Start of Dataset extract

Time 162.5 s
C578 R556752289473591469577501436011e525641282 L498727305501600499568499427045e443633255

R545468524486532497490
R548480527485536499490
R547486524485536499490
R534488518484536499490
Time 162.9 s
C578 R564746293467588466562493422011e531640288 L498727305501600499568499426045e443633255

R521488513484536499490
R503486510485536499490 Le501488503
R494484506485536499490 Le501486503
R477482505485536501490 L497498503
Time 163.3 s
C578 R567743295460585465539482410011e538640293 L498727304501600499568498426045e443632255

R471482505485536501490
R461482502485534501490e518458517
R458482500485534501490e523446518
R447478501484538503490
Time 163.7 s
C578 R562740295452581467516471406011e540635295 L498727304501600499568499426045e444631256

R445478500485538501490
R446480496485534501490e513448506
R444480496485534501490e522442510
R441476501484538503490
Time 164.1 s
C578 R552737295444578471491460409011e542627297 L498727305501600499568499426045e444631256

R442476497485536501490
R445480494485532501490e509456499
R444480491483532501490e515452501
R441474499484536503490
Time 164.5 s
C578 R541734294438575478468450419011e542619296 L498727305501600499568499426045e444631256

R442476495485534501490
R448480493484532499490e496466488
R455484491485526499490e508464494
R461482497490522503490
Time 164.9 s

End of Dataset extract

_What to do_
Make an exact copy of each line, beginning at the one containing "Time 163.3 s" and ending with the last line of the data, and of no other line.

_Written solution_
Time 163.3 s
C578 R567743295460585465539482410011e538640293 L498727304501600499568498426045e443632255

R471482505485536501490
R461482502485534501490e518458517
R458482500485534501490e523446518
R447478501484538503490
Time 163.7 s
C578 R562740295452581467516471406011e540635295 L498727304501600499568499426045e444631256

R445478500485538501490
R446480496485534501490e513448506
R444480496485534501490e522442510
R441476501484538503490
Time 164.1 s
C578 R552737295444578471491460409011e542627297 L498727305501600499568499426045e444631256

R442476497485536501490
R445480494485532501490e509456499
R444480491483532501490e515452501
R441474499484536503490
Time 164.5 s
C578 R541734294438575478468450419011e542619296 L498727305501600499568499426045e444631256

R442476495485534501490
R448480493484532499490e496466488
R455484491485526499490e508464494
R461482497490522503490
Time 164.9 s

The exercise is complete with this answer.